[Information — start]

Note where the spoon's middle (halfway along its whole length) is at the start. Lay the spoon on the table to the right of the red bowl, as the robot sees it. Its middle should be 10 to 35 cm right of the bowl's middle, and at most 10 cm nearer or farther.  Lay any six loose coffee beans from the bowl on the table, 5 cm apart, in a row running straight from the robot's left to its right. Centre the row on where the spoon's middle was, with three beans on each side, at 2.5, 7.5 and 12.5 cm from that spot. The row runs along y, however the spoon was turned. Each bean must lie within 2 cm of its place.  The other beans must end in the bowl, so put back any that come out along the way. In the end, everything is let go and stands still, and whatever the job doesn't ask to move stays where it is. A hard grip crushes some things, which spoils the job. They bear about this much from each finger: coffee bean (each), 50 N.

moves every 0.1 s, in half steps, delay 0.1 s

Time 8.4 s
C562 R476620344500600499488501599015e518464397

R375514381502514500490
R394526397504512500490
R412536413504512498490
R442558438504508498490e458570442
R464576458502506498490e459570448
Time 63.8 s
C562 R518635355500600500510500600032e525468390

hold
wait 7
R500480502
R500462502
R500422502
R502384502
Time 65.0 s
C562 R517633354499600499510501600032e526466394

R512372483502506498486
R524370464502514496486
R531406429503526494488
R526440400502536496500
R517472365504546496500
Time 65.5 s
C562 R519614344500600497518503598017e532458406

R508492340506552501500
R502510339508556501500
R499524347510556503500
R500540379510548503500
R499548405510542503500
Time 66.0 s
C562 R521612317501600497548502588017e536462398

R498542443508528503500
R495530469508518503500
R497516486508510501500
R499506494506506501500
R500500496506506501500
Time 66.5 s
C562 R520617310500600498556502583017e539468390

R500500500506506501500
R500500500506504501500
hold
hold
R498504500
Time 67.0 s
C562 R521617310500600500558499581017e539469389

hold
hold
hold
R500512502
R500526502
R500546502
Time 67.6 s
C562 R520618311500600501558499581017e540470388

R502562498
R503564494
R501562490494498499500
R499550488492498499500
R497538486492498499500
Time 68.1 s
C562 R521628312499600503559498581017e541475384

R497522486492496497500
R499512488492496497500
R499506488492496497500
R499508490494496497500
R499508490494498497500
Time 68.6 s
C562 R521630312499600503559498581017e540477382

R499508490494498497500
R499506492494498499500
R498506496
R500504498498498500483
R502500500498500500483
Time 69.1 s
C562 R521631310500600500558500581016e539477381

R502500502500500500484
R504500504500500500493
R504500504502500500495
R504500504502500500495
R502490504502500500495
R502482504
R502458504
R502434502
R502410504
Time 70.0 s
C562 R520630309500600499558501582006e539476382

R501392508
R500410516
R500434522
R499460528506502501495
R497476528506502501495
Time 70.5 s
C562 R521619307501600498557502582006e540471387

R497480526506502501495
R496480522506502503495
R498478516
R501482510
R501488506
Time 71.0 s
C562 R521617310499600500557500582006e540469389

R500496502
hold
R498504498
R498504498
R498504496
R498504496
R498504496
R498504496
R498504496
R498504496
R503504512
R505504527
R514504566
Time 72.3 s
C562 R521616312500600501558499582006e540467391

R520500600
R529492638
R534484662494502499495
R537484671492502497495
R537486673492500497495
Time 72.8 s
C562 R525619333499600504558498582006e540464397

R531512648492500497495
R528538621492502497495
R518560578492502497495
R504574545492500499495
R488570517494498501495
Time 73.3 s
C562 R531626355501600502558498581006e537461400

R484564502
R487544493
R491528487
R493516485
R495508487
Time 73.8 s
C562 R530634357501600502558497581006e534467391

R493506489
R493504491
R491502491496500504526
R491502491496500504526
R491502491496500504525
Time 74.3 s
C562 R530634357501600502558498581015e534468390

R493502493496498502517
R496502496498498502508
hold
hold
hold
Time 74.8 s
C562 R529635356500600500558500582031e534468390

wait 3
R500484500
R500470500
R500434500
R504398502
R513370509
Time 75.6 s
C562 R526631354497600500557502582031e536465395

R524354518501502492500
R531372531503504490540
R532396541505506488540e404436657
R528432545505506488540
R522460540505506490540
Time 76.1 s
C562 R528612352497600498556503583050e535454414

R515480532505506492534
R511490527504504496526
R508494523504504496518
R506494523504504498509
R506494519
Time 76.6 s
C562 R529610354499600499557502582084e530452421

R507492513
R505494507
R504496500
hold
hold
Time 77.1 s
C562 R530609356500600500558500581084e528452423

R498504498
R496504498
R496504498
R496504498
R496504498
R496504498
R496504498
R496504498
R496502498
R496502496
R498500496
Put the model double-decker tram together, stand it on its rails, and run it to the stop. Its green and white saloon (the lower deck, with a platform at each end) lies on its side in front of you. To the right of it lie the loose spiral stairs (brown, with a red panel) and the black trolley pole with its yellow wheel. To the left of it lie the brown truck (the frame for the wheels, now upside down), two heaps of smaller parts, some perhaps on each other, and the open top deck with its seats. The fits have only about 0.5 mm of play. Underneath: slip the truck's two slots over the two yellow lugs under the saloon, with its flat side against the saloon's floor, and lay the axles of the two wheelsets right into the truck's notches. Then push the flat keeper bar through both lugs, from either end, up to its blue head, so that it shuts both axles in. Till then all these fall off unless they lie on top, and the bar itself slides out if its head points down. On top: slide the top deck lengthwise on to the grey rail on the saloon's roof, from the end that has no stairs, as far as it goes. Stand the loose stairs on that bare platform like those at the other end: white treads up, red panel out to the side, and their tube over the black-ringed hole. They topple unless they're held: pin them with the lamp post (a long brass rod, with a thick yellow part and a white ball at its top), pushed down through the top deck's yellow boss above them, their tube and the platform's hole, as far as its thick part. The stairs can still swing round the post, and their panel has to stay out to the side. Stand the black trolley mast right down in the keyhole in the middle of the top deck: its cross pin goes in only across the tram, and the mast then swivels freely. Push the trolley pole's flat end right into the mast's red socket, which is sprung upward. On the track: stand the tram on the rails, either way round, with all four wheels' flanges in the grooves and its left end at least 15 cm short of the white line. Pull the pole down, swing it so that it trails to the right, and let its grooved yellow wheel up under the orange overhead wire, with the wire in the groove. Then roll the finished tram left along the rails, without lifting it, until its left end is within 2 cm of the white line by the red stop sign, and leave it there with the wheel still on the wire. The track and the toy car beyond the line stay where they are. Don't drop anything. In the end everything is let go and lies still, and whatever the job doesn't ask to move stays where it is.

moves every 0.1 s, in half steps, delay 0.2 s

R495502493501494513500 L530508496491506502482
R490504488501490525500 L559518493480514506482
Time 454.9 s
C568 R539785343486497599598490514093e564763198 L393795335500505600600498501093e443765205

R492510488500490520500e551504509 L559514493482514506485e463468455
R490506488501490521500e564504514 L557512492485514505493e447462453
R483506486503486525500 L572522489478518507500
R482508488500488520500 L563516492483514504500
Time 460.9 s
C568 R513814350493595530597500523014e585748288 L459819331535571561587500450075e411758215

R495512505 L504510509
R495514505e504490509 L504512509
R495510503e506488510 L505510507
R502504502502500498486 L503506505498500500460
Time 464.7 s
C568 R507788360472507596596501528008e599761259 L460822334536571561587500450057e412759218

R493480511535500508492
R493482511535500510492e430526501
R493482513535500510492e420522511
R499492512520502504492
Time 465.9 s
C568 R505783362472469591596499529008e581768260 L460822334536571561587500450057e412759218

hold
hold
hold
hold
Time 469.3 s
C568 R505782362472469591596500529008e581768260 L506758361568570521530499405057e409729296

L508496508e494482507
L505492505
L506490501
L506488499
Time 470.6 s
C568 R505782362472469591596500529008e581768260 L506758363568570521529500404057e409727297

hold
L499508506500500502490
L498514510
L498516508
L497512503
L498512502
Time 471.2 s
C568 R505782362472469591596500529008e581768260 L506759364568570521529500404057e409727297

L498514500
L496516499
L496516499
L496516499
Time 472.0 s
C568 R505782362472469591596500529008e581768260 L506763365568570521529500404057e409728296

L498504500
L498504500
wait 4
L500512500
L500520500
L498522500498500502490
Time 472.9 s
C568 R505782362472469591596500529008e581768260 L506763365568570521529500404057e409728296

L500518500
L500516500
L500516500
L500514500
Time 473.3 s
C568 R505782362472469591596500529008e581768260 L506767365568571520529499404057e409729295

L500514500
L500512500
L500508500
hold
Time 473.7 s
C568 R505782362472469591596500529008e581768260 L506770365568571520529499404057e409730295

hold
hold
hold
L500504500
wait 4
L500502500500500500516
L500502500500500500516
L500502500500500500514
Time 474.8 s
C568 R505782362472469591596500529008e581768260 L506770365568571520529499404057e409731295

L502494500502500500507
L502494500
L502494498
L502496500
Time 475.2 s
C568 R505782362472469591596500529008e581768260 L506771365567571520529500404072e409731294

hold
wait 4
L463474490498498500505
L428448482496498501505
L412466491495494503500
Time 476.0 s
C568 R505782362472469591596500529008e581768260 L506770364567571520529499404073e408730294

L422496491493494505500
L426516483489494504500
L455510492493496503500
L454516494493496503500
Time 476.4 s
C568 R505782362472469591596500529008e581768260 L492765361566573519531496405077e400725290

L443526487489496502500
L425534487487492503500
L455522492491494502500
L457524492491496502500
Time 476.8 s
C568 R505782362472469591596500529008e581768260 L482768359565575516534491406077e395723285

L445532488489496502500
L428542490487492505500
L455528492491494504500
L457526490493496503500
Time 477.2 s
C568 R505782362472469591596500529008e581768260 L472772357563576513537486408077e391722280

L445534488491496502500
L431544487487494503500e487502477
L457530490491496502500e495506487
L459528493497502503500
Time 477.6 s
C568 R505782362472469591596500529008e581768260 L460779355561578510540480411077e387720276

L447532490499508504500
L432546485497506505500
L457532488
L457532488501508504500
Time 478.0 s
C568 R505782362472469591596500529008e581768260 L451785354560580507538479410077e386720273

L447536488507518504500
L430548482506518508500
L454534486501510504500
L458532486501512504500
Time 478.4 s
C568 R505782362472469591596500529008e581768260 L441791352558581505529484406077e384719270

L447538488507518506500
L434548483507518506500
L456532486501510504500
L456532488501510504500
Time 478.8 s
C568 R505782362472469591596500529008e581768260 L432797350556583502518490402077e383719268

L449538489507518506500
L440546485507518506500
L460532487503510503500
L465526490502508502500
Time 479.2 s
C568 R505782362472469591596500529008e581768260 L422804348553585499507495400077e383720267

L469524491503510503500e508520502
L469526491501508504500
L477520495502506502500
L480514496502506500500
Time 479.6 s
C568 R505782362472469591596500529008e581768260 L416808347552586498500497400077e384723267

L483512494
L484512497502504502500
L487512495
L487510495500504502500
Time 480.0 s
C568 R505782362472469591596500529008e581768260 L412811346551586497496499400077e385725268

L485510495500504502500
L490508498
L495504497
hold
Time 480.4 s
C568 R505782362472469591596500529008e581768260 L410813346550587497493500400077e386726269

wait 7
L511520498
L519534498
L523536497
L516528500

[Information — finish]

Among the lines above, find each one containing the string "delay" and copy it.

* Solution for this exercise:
moves every 0.1 s, in half steps, delay 0.1 s
moves every 0.1 s, in half steps, delay 0.2 s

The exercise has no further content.